Questions About Quickly Doubling My Content by Blogging in 30-60 Days

I'm still trying to learn this SEO stuff. Wanted to run this past everyone and see what they think. I'm getting decent traffic but not great. I see some agents on here getting much more traffic than I get, and most preach that "content is king".

My blog currently has about 60 entries. If I committed to writing one blog entry a day for two months, or two blogs a day for one month, would it be reasonable to expect my traffic to double?

another question: there seems to be two schools of thought here. Am I better off writing 200 word blogs or 500 word blogs. I understand the pros and cons. Longer blogs hit more keywords, shorter blogs keep people's attention. which do you think is better?

last question: I have a habit of having unfinished drafts in my blog. Then I later get on a roll and finish them all in one day. So suppose I were to knock out 5 articles at once... should I publish them all in one day, or spread them out? Or does it not matter?
 
Blog posts of 500 words or more are nice. Skip quantity and go for quality. Target a long-tail phrase each time and write intelligently and uniquely.

Re spreading them out? I don't know. Ask folks like Val, Mark, Dave and others. Maybe Bear Bryant's grandson although he's a Vols fan.
 
I usually publish articles as soon as I write them, but you can do what's called "drip feeding" where you schedule the post to be published at certain times. Say you have 5 articles, you can drip feed them every other day so you don't have to update your blog for a week.

I think 500 words is a good length, but you can mix it up with shorter and longer articles. What matters more is that your articles are original and cover important information that people are searching for.

It is better to write 1 quality article that people are likely to share, than 100 low-quality articles that no one will read.
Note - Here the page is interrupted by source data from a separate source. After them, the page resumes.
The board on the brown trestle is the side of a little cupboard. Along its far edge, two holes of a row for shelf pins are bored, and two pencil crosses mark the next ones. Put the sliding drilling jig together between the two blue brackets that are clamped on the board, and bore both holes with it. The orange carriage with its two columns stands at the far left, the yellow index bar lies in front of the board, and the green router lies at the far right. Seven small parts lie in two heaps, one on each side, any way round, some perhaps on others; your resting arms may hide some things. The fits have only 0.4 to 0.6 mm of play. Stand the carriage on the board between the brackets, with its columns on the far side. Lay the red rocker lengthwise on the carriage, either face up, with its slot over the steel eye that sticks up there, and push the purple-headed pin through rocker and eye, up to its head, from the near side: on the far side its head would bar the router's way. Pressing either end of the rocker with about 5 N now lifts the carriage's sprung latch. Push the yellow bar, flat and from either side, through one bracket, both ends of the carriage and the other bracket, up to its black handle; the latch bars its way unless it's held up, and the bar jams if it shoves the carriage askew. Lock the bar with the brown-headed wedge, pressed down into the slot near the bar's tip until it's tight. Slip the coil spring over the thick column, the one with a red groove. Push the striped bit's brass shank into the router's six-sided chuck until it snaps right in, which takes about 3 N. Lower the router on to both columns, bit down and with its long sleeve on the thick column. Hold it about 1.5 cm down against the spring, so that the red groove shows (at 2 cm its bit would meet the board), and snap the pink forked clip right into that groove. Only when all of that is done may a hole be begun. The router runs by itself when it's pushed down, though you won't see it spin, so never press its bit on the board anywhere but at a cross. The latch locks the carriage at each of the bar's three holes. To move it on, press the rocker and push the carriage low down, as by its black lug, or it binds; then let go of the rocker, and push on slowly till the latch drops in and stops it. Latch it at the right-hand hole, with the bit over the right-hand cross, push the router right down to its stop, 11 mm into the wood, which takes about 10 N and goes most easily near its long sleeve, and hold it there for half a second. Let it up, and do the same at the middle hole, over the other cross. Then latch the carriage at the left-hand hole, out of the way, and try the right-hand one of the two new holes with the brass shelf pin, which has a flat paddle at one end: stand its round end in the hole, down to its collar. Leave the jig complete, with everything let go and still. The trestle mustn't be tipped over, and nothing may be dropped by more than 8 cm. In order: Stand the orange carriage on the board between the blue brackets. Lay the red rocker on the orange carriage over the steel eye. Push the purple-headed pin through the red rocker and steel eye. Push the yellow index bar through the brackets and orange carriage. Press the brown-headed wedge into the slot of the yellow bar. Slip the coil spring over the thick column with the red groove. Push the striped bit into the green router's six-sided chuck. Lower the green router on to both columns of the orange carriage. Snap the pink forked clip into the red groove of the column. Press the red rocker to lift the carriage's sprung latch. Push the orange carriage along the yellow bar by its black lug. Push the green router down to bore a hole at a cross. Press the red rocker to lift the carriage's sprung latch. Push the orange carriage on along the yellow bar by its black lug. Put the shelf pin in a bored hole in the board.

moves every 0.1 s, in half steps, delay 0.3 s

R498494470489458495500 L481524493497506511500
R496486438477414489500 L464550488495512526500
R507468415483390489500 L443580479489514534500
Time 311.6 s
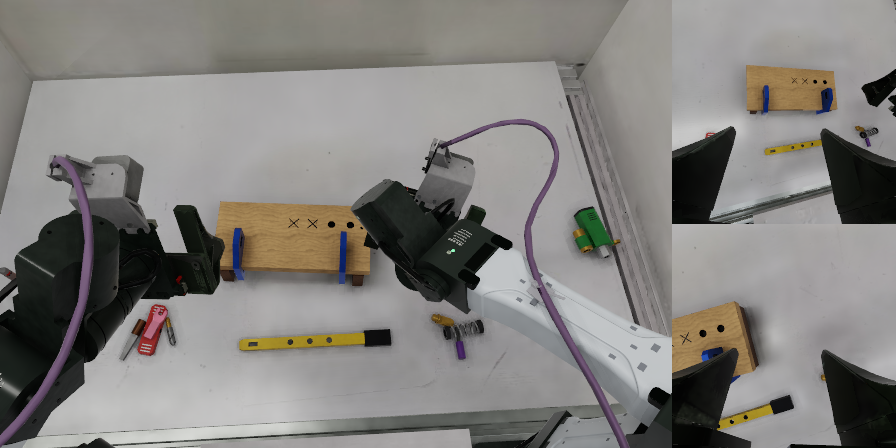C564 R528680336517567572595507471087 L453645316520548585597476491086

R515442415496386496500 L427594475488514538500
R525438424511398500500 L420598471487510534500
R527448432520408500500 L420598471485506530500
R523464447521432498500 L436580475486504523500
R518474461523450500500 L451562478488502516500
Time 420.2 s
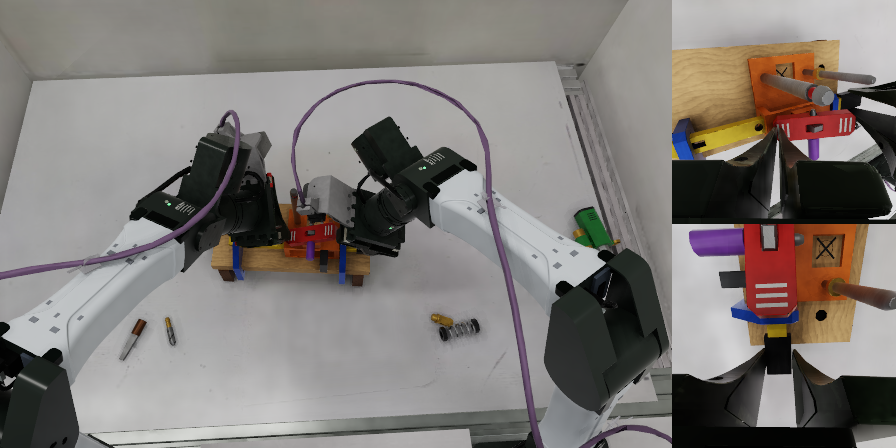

If your concern is traffic, then I would be buying advertising more than writing articles. You can spend the next 6 months writing articles and not get any more traffic, but if you spend the next 6 months promoting and advertising your website, then you will get traffic.
 
I'm still trying to learn this SEO stuff. Wanted to run this past everyone and see what they think. I'm getting decent traffic but not great. I see some agents on here getting much more traffic than I get, and most preach that "content is king".

My blog currently has about 60 entries. If I committed to writing one blog entry a day for two months, or two blogs a day for one month, would it be reasonable to expect my traffic to double?
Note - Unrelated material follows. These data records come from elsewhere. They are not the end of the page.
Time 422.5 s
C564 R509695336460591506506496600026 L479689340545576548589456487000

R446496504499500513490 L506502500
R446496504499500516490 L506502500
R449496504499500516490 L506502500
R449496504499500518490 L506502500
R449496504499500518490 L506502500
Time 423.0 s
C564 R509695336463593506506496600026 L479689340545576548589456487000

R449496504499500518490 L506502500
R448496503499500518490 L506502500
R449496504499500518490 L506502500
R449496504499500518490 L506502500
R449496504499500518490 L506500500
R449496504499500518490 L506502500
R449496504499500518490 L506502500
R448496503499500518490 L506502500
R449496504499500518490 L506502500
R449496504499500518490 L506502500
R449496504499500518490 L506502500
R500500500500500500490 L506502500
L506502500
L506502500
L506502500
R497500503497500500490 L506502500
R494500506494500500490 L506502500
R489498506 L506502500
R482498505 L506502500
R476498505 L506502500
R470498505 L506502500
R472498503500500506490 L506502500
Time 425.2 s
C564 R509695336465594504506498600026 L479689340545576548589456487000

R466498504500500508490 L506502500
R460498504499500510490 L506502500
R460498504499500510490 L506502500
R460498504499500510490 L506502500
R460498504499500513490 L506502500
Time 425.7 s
another question: there seems to be two schools of thought here. Am I better off writing 200 word blogs or 500 word blogs. I understand the pros and cons. Longer blogs hit more keywords, shorter blogs keep people's attention. which do you think is better?
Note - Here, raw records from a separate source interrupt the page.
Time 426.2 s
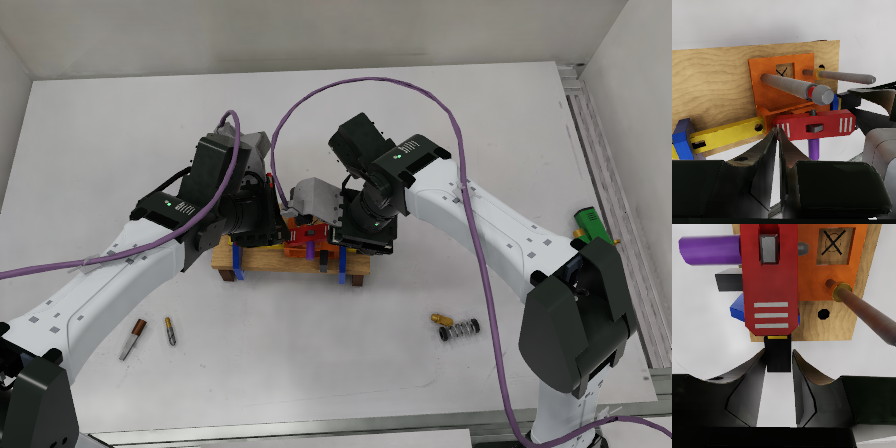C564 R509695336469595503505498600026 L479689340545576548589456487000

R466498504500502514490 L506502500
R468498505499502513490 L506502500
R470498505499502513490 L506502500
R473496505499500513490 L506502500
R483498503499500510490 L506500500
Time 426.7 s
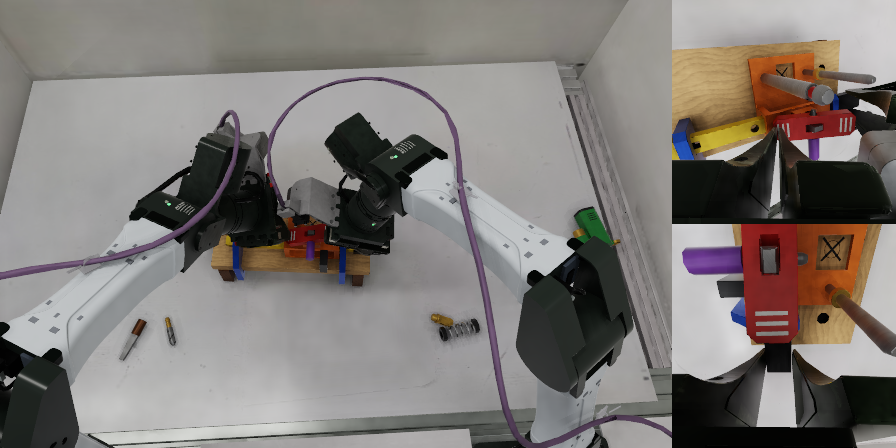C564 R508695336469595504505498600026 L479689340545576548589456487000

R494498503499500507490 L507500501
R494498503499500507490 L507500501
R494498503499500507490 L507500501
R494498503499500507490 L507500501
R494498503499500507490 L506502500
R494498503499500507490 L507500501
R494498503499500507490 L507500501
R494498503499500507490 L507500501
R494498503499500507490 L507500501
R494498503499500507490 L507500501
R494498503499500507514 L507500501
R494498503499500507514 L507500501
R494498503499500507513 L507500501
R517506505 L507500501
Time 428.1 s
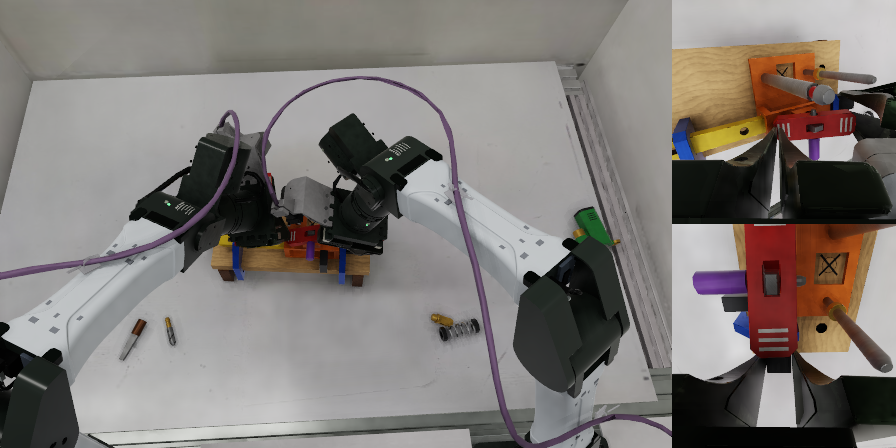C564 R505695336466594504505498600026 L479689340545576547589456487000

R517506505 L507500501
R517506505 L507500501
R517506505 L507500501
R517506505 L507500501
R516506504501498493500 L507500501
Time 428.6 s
last question: I have a habit of having unfinished drafts in my blog. Then I later get on a roll and finish them all in one day. So suppose I were to knock out 5 articles at once... should I publish them all in one day, or spread them out? Or does it not matter?

To answer one specific question, doubling content and expecting double the traffic is fairly unrealistic.
 
I'm still trying to learn this SEO stuff. Wanted to run this past everyone and see what they think. I'm getting decent traffic but not great. I see some agents on here getting much more traffic than I get, and most preach that "content is king".


Well, from a certain point of view, you could say content is certainly King. In fact, there are websites out there that have thousands of articles, in fact I saw one the other day that had about one half-million index articles, so they are most definitely in authority in Google's eyes. So if you had a broad-based insurance website, you could get a lot of longtail traffic, if you have enough articles indexed, and not try to rank for the big keywords.

And regarding the quality of the content on your own website, not only does it have to, be unique in the eyes of the search engines, meaning there are no other copies of the content currently indexed, but it needs to be engaging enough, so that your visitor converts into a lead.

Now there is the other side of the token, where you can have a one page website, bringing in thousands of visitors a day, but that is a temporary situation, though you can make a boatload of money doing pump and dump lead generation websites.

But let's say that you want a long-term website, all assume that your content is unique and engaging, you need to make sure they are on page Seo factors are tight.

-Keyword Density not over 2%
-Bold/Underline/Italize keywords
-Add Images/Videos with keyword in the Alt tags
-Internally link to relevant articles within your own site
-Link out to Authority Sites on the subject of your article.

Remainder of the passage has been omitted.